You are given an integer array nums.

Your task is to compute and return a new array result where:

result[i] = nums[0] + nums[1] + ... + nums[i]

This is known as the running sum or prefix sum of the array.

Example interpretation:
If:

nums = [1,2,3,4]

Then:

running sum = [1,3,6,10]

2. Key Insights

Running sum accumulates progressively

Each position builds on previous sum rather than recomputing from scratch.

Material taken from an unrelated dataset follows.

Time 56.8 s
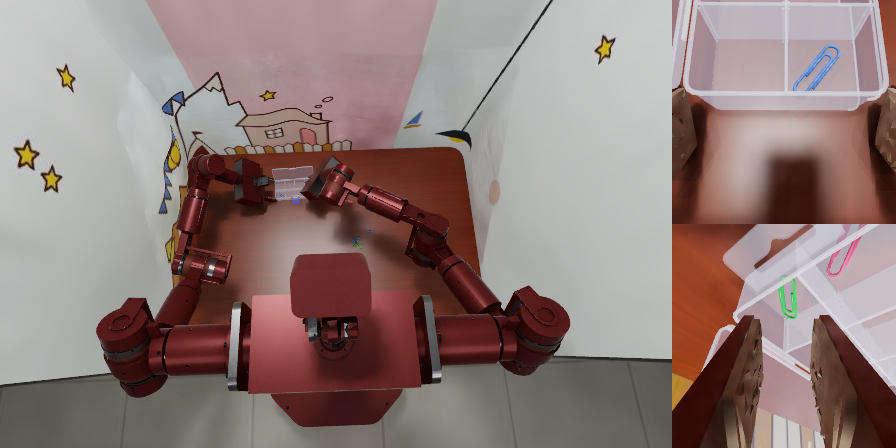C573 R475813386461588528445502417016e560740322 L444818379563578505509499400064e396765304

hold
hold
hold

We can compute running sum in-place

We do not need extra space if overwriting original array is allowed.

Time efficiency is linear

We only pass through the array once.

Useful in many algorithmic contexts

Prefix sums support:

  • range sum queries
  • cumulative statistics
  • sliding window enhancements

3. Approach

Single pass accumulating total

Steps:

  1. Initialize running variable: sum = 0
  2. Iterate through each index i
  3. Update sum: sum += nums[i]
  4. Store sum into result array at index i
  5. Return result

If modifying array in-place:

nums[i] += nums[i-1]

4. Time and Space Complexity

Time Complexity:

O(N)

Each element processed once.

Space Complexity Options:

  1. Returning new array:
O(N)
  1. In-place version:
O(1)

5. Java Solution (returns new array)

class Solution {
    public int[] runningSum(int[] nums) {
        int[] result = new int[nums.length];
        int sum = 0;

        for (int i = 0; i < nums.length; i++) {
            sum += nums[i];
            result[i] = sum;
        }

        return result;
    }
}

6. Java In-Place Solution (space-optimized)

class Solution {
    public int[] runningSum(int[] nums) {
        for (int i = 1; i < nums.length; i++) {
            nums[i] += nums[i - 1];
        }
        return nums;
    }
}

7. Dry Run Examples

Example 1

Input:

[1,2,3,4]

Running:

  • sum = 1
  • sum = 3
  • sum = 6
  • sum = 10

Output:

[1,3,6,10]

Example 2

Input:

[1,1,1,1,1]

Output:

[1,2,3,4,5]

Example 3

Input:

[3,1,2,10,1]

Output:

[3,4,6,16,17]

Example 4

Input:

[0,0,0]

Output:

[0,0,0]

Example 5

Input:

[-1,5,-2,3]

Output:

[-1,4,2,5]

8. Why This Solution Works

  • Each running sum builds naturally from the previous sum
  • No recalculation of earlier values needed
  • In-place accumulation retains correctness
  • Works for:
    • negatives
    • zeros
    • large values
    • single-element arrays

9. Common Mistakes

  1. Recomputing sum from index 0 each time (O(N²))
  2. Forgetting negative numbers are allowed
  3. Using extra space unnecessarily when in-place acceptable
  4. Off-by-one indexing errors
  5. Confusing with suffix sums (reverse direction)